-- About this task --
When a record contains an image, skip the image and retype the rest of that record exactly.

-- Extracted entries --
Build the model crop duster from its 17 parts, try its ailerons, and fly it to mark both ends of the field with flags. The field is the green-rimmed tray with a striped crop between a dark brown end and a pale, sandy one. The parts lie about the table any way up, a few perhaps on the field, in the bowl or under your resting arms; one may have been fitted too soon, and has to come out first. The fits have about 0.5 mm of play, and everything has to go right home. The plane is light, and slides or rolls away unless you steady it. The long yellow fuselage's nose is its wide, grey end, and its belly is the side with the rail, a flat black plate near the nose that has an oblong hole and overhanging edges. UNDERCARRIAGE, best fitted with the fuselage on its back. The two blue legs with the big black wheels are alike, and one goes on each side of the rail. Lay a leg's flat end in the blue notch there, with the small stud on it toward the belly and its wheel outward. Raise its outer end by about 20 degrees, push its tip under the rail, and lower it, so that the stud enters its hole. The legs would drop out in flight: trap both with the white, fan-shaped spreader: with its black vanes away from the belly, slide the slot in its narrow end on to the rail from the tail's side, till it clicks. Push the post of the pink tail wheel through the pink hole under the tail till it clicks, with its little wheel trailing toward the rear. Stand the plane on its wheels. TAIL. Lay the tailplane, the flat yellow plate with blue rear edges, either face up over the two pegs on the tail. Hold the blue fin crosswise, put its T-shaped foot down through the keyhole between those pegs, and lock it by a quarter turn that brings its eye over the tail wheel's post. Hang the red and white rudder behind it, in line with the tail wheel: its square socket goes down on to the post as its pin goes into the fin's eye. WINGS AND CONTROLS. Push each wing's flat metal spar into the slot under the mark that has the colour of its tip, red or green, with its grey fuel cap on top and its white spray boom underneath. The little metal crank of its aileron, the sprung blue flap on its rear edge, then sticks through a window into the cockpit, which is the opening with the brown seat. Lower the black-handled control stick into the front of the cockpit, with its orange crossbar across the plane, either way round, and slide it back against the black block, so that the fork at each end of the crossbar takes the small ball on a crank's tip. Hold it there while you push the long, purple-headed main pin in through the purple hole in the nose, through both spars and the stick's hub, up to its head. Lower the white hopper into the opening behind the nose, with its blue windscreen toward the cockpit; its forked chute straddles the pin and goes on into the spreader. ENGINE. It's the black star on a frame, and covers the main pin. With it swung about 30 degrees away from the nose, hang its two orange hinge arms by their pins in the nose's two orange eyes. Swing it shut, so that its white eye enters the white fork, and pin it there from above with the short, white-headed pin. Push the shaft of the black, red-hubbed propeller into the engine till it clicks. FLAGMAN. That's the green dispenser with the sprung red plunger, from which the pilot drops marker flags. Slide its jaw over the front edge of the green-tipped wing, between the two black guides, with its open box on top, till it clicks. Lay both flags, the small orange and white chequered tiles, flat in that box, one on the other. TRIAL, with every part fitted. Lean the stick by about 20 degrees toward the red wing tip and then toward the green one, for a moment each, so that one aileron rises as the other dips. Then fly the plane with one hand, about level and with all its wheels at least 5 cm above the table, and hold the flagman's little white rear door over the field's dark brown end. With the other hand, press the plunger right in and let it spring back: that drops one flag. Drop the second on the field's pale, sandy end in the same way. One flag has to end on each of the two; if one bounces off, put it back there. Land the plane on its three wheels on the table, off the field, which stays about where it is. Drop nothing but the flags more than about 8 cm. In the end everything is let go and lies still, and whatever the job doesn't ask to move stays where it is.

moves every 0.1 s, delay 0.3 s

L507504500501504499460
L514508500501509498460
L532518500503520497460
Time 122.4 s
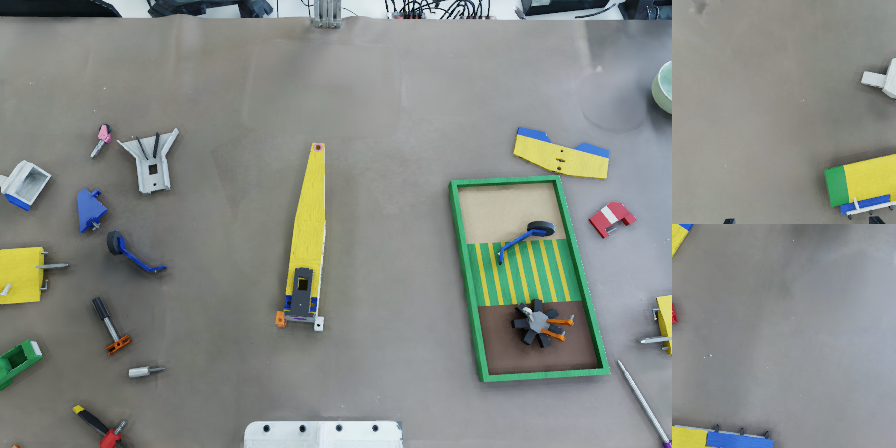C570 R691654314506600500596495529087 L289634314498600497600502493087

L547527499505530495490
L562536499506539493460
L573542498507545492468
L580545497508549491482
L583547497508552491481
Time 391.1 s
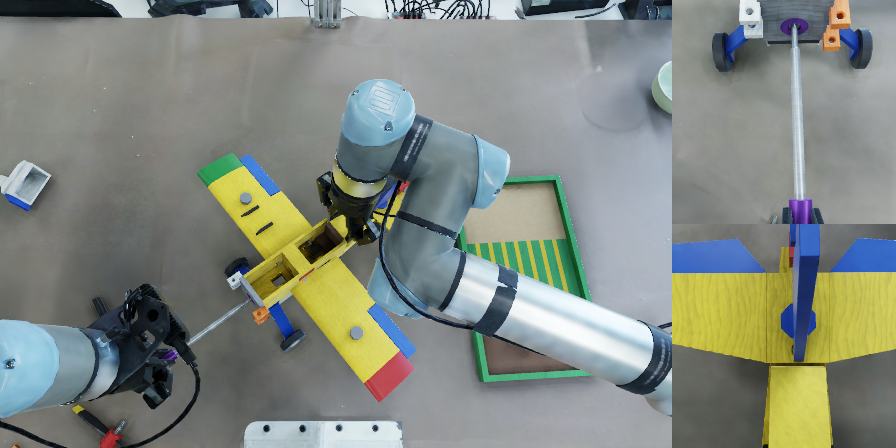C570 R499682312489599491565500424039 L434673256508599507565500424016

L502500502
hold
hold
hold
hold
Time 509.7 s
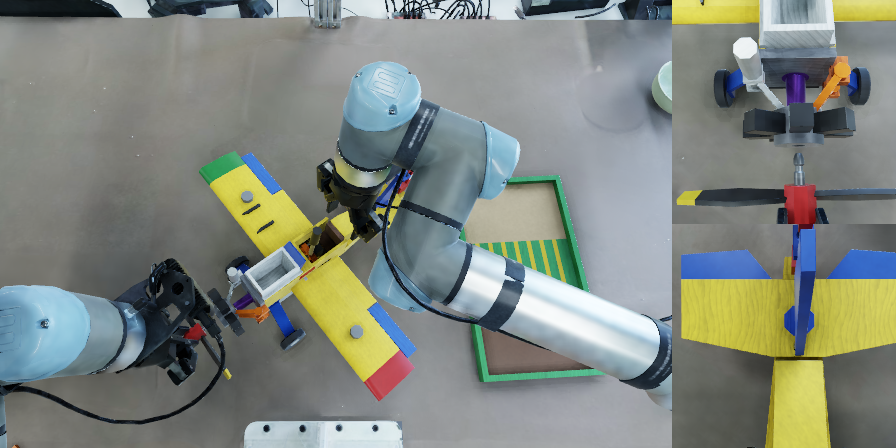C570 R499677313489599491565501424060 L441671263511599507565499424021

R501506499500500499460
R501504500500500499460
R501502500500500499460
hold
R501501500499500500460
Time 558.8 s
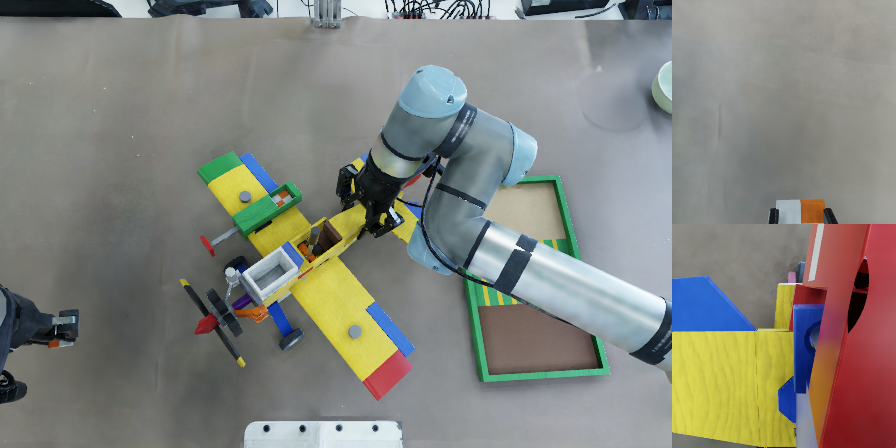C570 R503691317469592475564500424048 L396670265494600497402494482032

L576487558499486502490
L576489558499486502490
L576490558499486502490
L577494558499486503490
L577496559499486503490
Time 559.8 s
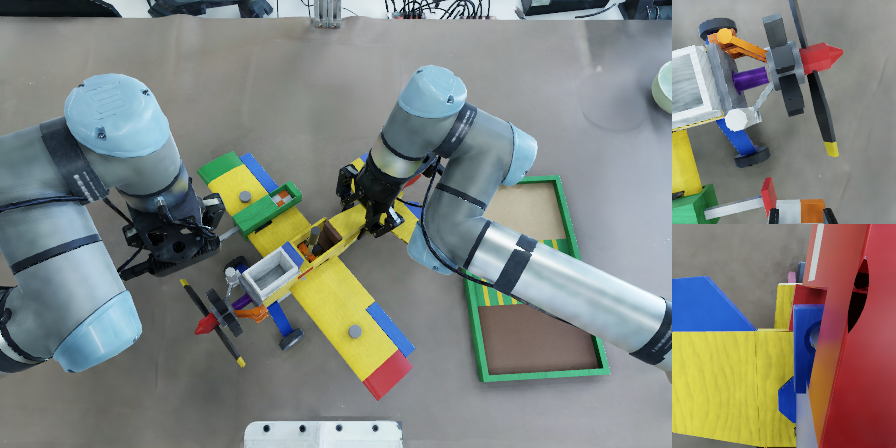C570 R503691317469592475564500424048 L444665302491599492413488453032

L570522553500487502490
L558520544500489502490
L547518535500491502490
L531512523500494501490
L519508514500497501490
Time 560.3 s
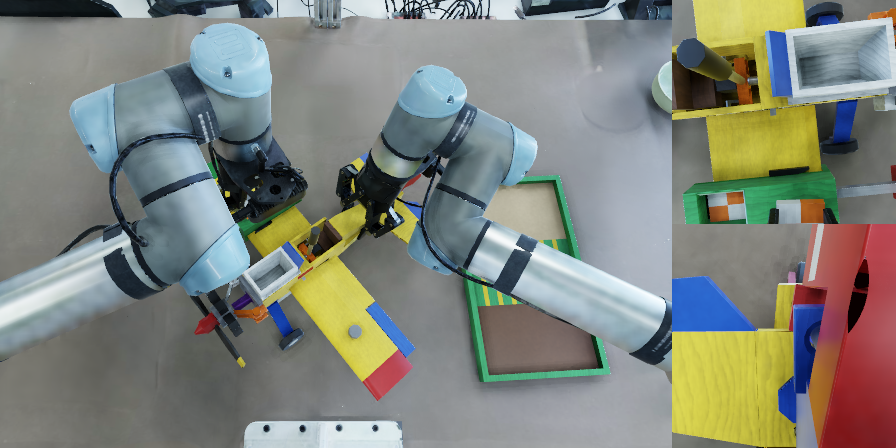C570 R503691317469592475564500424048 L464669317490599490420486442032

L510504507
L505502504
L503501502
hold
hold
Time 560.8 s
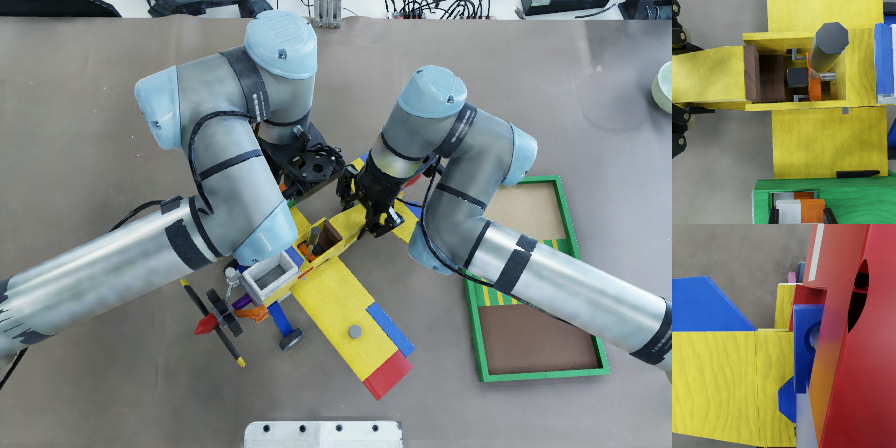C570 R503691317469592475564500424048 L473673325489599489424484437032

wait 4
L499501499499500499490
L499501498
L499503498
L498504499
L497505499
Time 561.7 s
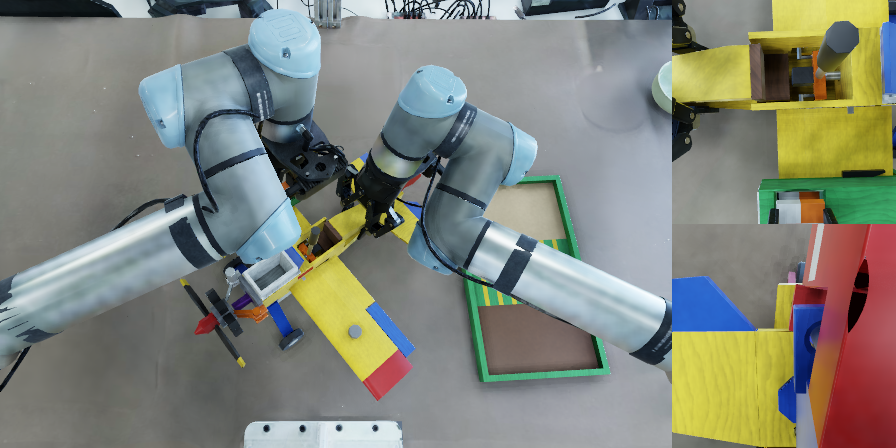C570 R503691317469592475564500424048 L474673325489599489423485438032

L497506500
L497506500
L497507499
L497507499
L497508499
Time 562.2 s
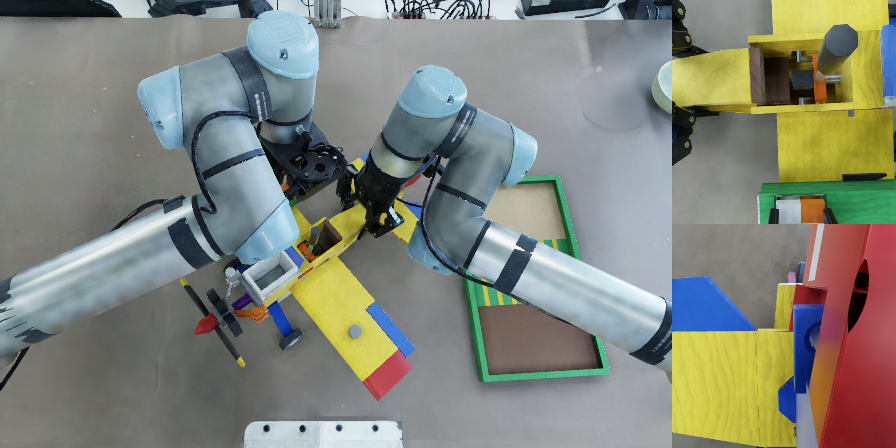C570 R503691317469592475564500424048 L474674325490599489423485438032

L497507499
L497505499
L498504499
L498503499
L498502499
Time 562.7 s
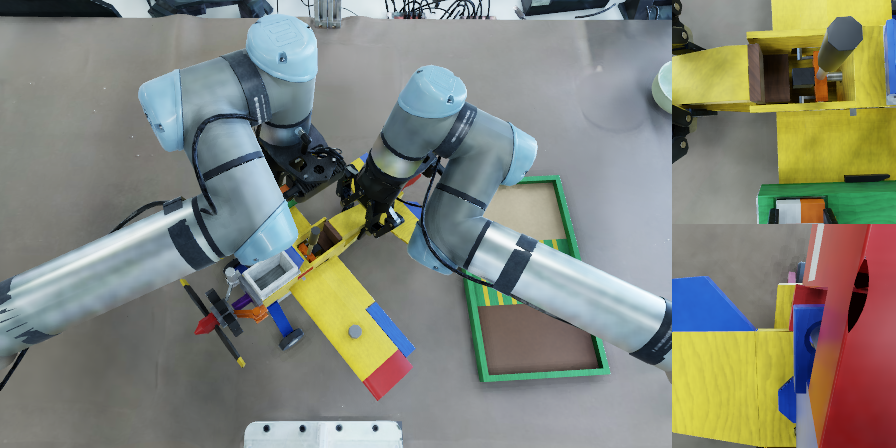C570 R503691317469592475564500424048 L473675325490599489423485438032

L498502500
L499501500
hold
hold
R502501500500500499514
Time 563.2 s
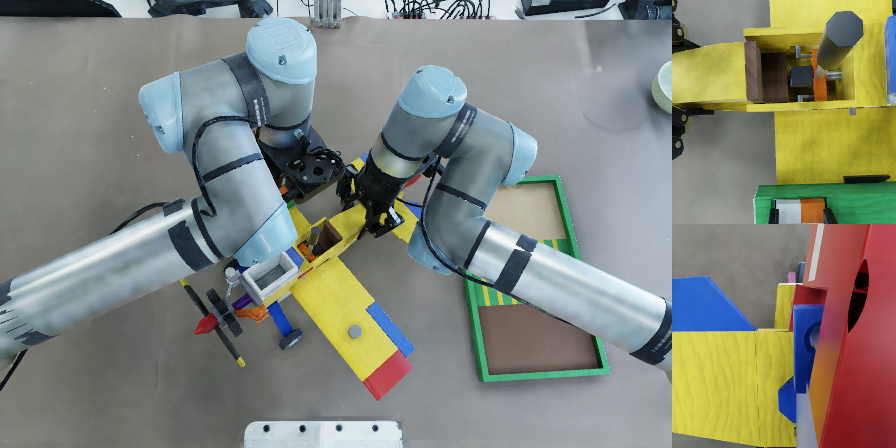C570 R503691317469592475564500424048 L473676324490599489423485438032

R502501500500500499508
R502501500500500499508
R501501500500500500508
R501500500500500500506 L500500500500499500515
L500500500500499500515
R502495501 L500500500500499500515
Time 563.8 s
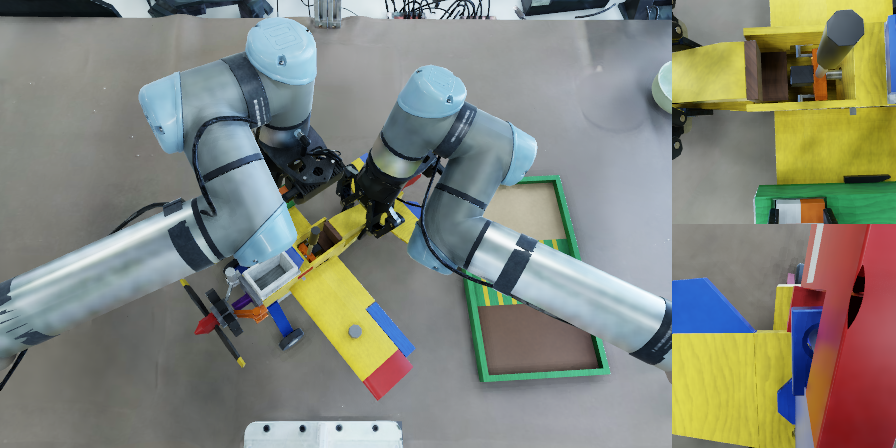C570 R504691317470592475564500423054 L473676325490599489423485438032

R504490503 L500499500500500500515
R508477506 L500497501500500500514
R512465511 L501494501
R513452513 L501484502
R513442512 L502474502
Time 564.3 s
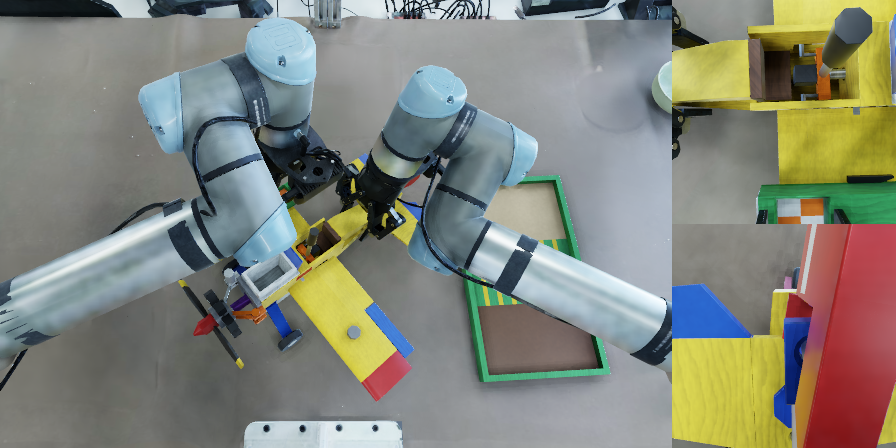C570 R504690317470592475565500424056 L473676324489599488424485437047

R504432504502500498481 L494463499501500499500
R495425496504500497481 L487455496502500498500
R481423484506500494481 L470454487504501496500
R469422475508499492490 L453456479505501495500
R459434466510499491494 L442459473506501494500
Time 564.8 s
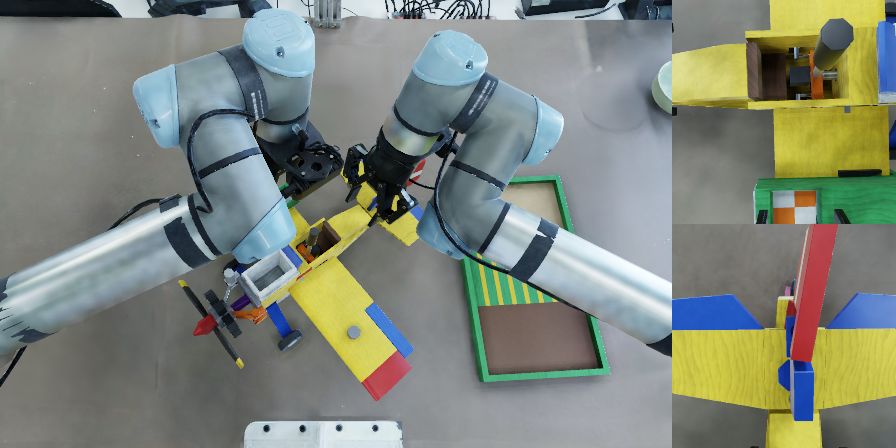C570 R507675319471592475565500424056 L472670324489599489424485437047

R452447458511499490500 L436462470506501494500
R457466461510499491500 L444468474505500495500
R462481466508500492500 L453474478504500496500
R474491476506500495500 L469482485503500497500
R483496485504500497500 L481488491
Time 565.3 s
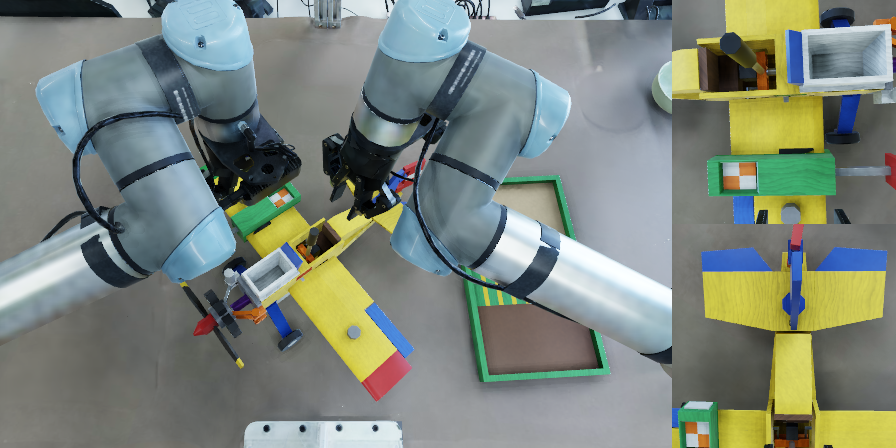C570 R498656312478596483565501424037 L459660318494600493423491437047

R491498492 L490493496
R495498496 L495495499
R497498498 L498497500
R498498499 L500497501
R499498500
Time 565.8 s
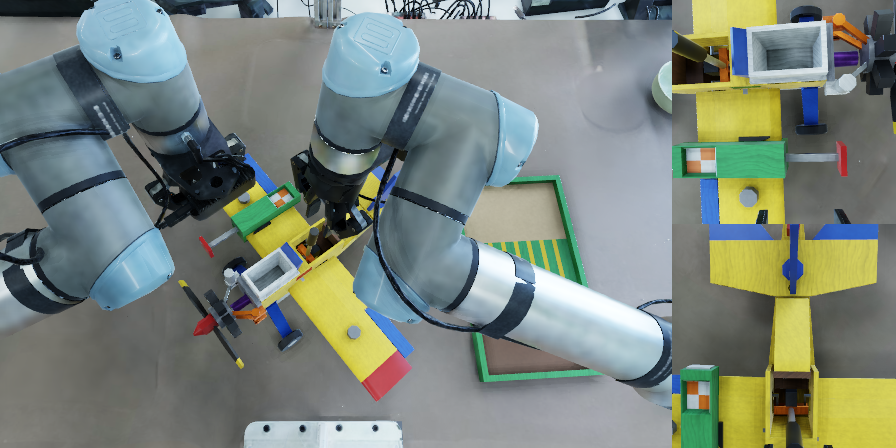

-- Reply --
Build the model crop duster from its 17 parts, try its ailerons, and fly it to mark both ends of the field with flags. The field is the green-rimmed tray with a striped crop between a dark brown end and a pale, sandy one. The parts lie about the table any way up, a few perhaps on the field, in the bowl or under your resting arms; one may have been fitted too soon, and has to come out first. The fits have about 0.5 mm of play, and everything has to go right home. The plane is light, and slides or rolls away unless you steady it. The long yellow fuselage's nose is its wide, grey end, and its belly is the side with the rail, a flat black plate near the nose that has an oblong hole and overhanging edges. UNDERCARRIAGE, best fitted with the fuselage on its back. The two blue legs with the big black wheels are alike, and one goes on each side of the rail. Lay a leg's flat end in the blue notch there, with the small stud on it toward the belly and its wheel outward. Raise its outer end by about 20 degrees, push its tip under the rail, and lower it, so that the stud enters its hole. The legs would drop out in flight: trap both with the white, fan-shaped spreader: with its black vanes away from the belly, slide the slot in its narrow end on to the rail from the tail's side, till it clicks. Push the post of the pink tail wheel through the pink hole under the tail till it clicks, with its little wheel trailing toward the rear. Stand the plane on its wheels. TAIL. Lay the tailplane, the flat yellow plate with blue rear edges, either face up over the two pegs on the tail. Hold the blue fin crosswise, put its T-shaped foot down through the keyhole between those pegs, and lock it by a quarter turn that brings its eye over the tail wheel's post. Hang the red and white rudder behind it, in line with the tail wheel: its square socket goes down on to the post as its pin goes into the fin's eye. WINGS AND CONTROLS. Push each wing's flat metal spar into the slot under the mark that has the colour of its tip, red or green, with its grey fuel cap on top and its white spray boom underneath. The little metal crank of its aileron, the sprung blue flap on its rear edge, then sticks through a window into the cockpit, which is the opening with the brown seat. Lower the black-handled control stick into the front of the cockpit, with its orange crossbar across the plane, either way round, and slide it back against the black block, so that the fork at each end of the crossbar takes the small ball on a crank's tip. Hold it there while you push the long, purple-headed main pin in through the purple hole in the nose, through both spars and the stick's hub, up to its head. Lower the white hopper into the opening behind the nose, with its blue windscreen toward the cockpit; its forked chute straddles the pin and goes on into the spreader. ENGINE. It's the black star on a frame, and covers the main pin. With it swung about 30 degrees away from the nose, hang its two orange hinge arms by their pins in the nose's two orange eyes. Swing it shut, so that its white eye enters the white fork, and pin it there from above with the short, white-headed pin. Push the shaft of the black, red-hubbed propeller into the engine till it clicks. FLAGMAN. That's the green dispenser with the sprung red plunger, from which the pilot drops marker flags. Slide its jaw over the front edge of the green-tipped wing, between the two black guides, with its open box on top, till it clicks. Lay both flags, the small orange and white chequered tiles, flat in that box, one on the other. TRIAL, with every part fitted. Lean the stick by about 20 degrees toward the red wing tip and then toward the green one, for a moment each, so that one aileron rises as the other dips. Then fly the plane with one hand, about level and with all its wheels at least 5 cm above the table, and hold the flagman's little white rear door over the field's dark brown end. With the other hand, press the plunger right in and let it spring back: that drops one flag. Drop the second on the field's pale, sandy end in the same way. One flag has to end on each of the two; if one bounces off, put it back there. Land the plane on its three wheels on the table, off the field, which stays about where it is. Drop nothing but the flags more than about 8 cm. In the end everything is let go and lies still, and whatever the job doesn't ask to move stays where it is.

moves every 0.1 s, delay 0.3 s

L507504500501504499460
L514508500501509498460
L532518500503520497460
Time 122.4 s
C570 R691654314506600500596495529087 L289634314498600497600502493087

L547527499505530495490
L562536499506539493460
L573542498507545492468
L580545497508549491482
L583547497508552491481
Time 391.1 s
C570 R499682312489599491565500424039 L434673256508599507565500424016

L502500502
hold
hold
hold
hold
Time 509.7 s
C570 R499677313489599491565501424060 L441671263511599507565499424021

R501506499500500499460
R501504500500500499460
R501502500500500499460
hold
R501501500499500500460
Time 558.8 s
C570 R503691317469592475564500424048 L396670265494600497402494482032

L576487558499486502490
L576489558499486502490
L576490558499486502490
L577494558499486503490
L577496559499486503490
Time 559.8 s
C570 R503691317469592475564500424048 L444665302491599492413488453032

L570522553500487502490
L558520544500489502490
L547518535500491502490
L531512523500494501490
L519508514500497501490
Time 560.3 s
C570 R503691317469592475564500424048 L464669317490599490420486442032

L510504507
L505502504
L503501502
hold
hold
Time 560.8 s
C570 R503691317469592475564500424048 L473673325489599489424484437032

wait 4
L499501499499500499490
L499501498
L499503498
L498504499
L497505499
Time 561.7 s
C570 R503691317469592475564500424048 L474673325489599489423485438032

L497506500
L497506500
L497507499
L497507499
L497508499
Time 562.2 s
C570 R503691317469592475564500424048 L474674325490599489423485438032

L497507499
L497505499
L498504499
L498503499
L498502499
Time 562.7 s
C570 R503691317469592475564500424048 L473675325490599489423485438032

L498502500
L499501500
hold
hold
R502501500500500499514
Time 563.2 s
C570 R503691317469592475564500424048 L473676324490599489423485438032

R502501500500500499508
R502501500500500499508
R501501500500500500508
R501500500500500500506 L500500500500499500515
L500500500500499500515
R502495501 L500500500500499500515
Time 563.8 s
C570 R504691317470592475564500423054 L473676325490599489423485438032

R504490503 L500499500500500500515
R508477506 L500497501500500500514
R512465511 L501494501
R513452513 L501484502
R513442512 L502474502
Time 564.3 s
C570 R504690317470592475565500424056 L473676324489599488424485437047

R504432504502500498481 L494463499501500499500
R495425496504500497481 L487455496502500498500
R481423484506500494481 L470454487504501496500
R469422475508499492490 L453456479505501495500
R459434466510499491494 L442459473506501494500
Time 564.8 s
C570 R507675319471592475565500424056 L472670324489599489424485437047

R452447458511499490500 L436462470506501494500
R457466461510499491500 L444468474505500495500
R462481466508500492500 L453474478504500496500
R474491476506500495500 L469482485503500497500
R483496485504500497500 L481488491
Time 565.3 s
C570 R498656312478596483565501424037 L459660318494600493423491437047

R491498492 L490493496
R495498496 L495495499
R497498498 L498497500
R498498499 L500497501
R499498500
Time 565.8 s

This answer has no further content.